Macroderma koppa facts for kids
Quick facts for kidsMacroderma koppa
Macroderma koppa is a species of bat known from fossil material found in Australia, one of the larger carnivorous megadermatid family of the order Chiroptera. They resembled the modern species Macroderma gigas, known as a false vampire or ghost bat, and also preyed on vertebrates such as small mammals, reptiles and bird, and amphibian species, whose butchered remains were found beneath their feeding roosts.
Macroderma koppa was described from fossil material discovered at the Wellington Caves in New South Wales. The type locality, described as Big Sink, is one of several sites containing fossil depositions in the cave system, a complex assemblage that contains a variety of vertebrate species. The author's specimens were designated as a holotype, a skull with complete dentition, and paratype material exhibiting other distinguishable characters.
The specific epithet was nominated by the authors in reference to Koppa, described by indigenous informants as a mythological spirit that is associated with the caves.
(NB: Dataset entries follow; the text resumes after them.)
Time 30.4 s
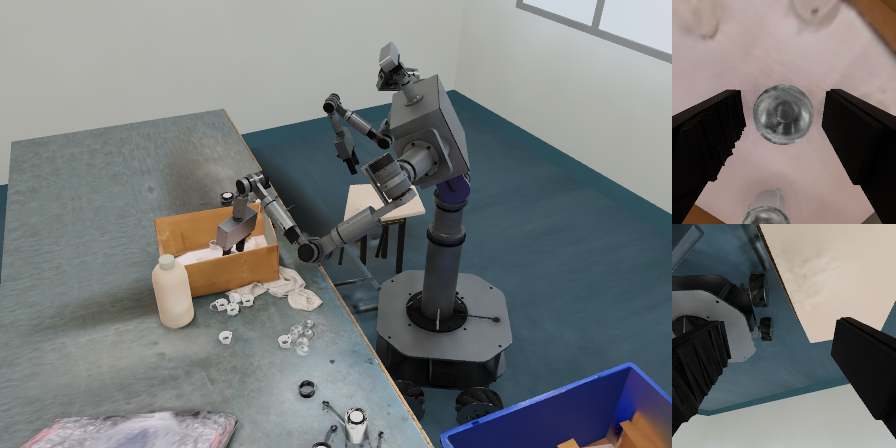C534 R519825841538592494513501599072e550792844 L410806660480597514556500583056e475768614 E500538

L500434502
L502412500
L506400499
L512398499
A megadermatid species, allied to the genus Macroderma. Macroderma koppa is regarded as a sister species to the extant Macroderma gigas, known as the false vampire of ghost bat, a predatory carnivore found in the north of Australia. The discovery at Big Sink was initially reported in 1987 as the modern species, but subsequent analysis by the palaeo-mammalogist Suzanne Hand identified morphological characteristics indicating a species that had diverged as a separate lineage.
Macroderma koppa is larger than the earlier and probably ancestral species Macroderma godthelpi, and similar in size to the modern species. They are distinguished from M. gigas by characters that include a less well developed nose-shield and two infraorbital foramina, rather than one, and had larger premolars and incisors.
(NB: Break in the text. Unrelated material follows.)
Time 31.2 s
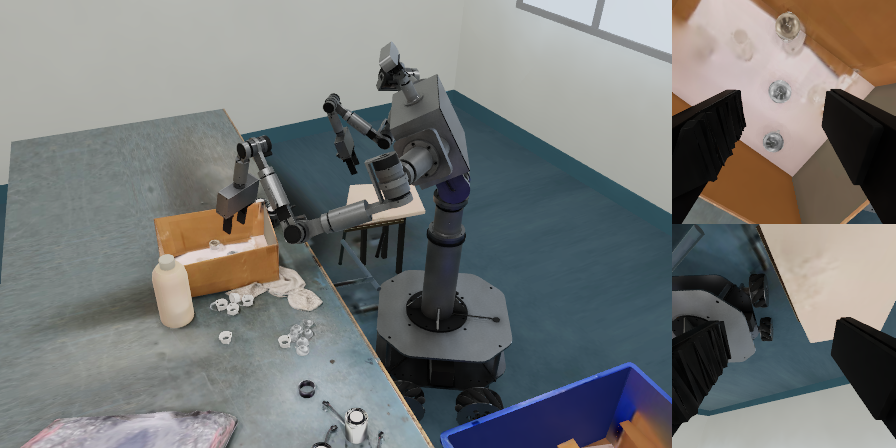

The species was uncovered in excavations at the Cathedral cave, stratigraphy dated to the Pliocene, in an area associated with a phosphate mine. The Big Sink site contains other fauna of this epoch, unlike the otherwise later Pleistocene fossil deposits at the Wellington Caves area. The period of deposition for the fossil material has been verified by correlation to dating of the Riversleigh sites, where other megadermatid species are recorded. The bones of Macroderma koppa are well represented at this site, with evidence of their consumption of prey, suggesting the cave was occupied by the population as a maternity colony and feeding roost.